Republicans and Democrats are debating what to include in yet another federal coronavirus relief bill. Meanwhile, the states are in various stages of “opened up” or “locked down,” with state and local politicians regulating the minutiae of our interactions right down to what constitutes a “meal” in order to determine which establishments may serve alcoholic beverages.

The politicians all need to stop. Just stop.

Senate Republicans have proposed a new $1 trillion dollar spending plan. Democratic House Speaker Nancy Pelosi (D-Calif.) wants a $3 trillion bill. Neither plan would stimulate our economy in the short run, but both would make the economy worse in the long run.

The U.S. economy is stagnating because of COVID-19 and the state and local shutdown and limited-reopening restrictions.

In a sense, some of this stagnation is optimal, given the existence of COVID-19. It poses a health risk to all Americans and a more significant risk to older people and people with preexisting conditions. Economic activities that consumers perceived as most risky were going to contract in the short run even without any government prohibitions.

What would you expect with fewer people willing to travel, go to restaurants and gyms, or attend sporting events and concerts? This stagnation will cure itself in the longer run, however, as labor and capital are reallocated from these industries to other industries, or as risk from COVID-19 decreases—whether from a vaccine, treatment, or herd immunity.

However, much of the economic stagnation was imposed by the government. New unemployment claims surged to record levels in late March and early April as most state governments across the country imposed lockdowns. The unemployment rate, which peaked in April at 14.7 percent, began falling in May and June (11.1 percent) as many states began easing their shutdown restrictions and allowing some people to go back to work.

More people would have gone back to work if Congress had not included a $600 weekly boost to state unemployment benefits with the $2 trillion COVID-19-relief bill it passed in March. That bill raised the combined federal and state unemployment benefits above the average wage of the jobs lost in 38 states.

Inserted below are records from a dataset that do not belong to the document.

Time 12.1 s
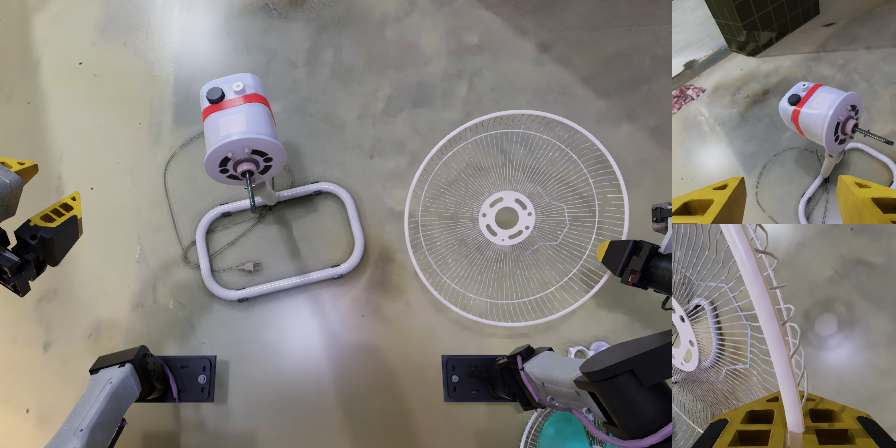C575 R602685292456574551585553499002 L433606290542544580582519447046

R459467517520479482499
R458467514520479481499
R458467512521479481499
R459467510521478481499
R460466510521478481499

Paying people more not to work than to work is a sure-fire way to prolong economic stagnation. Unfortunately, House Democrats are trying to extend this provision until January in their new proposal.

A new federal COVID-19 bill would not stimulate the economy because the vast majority of the spending in both the Republican and Democratic versions would not and/or could not address the two fundamental causes of our economic stagnation.

If most of the new spending were on speeding the development of a vaccine, improved treatments, or increased hospital capacity, one might plausibly argue that the spending could decrease the drag on the economy caused by the risk of COVID-19. But neither plan focuses on measures like these.

Federal spending also couldn’t negate orders from state and local officials that prevent people from working and consuming goods and services. Perhaps an “anti-spending” bill could pressure states to decrease their restrictions by taking away federal funds from those that do not abolish their lockdown orders. But, again, that’s not being proposed.

Either bill would be bad for the economy in the long run because, at $1 trillion to $3 trillion, either would significantly add to the $3.8 trillion federal deficit forecast for 2020. Ultimately, accumulated deficits are paid for with higher taxes in the future. Those higher taxes will contract long-run economic activity.

The federal government should stop passing relief bills because more spending would likely harm our economic recovery more than help it. State and local government busybodies need to stop regulating how businesses and consumers cooperate so that people can figure out how to do it themselves. Our economy would improve more quickly if we could just get all of our politicians to stop what they’ve been doing.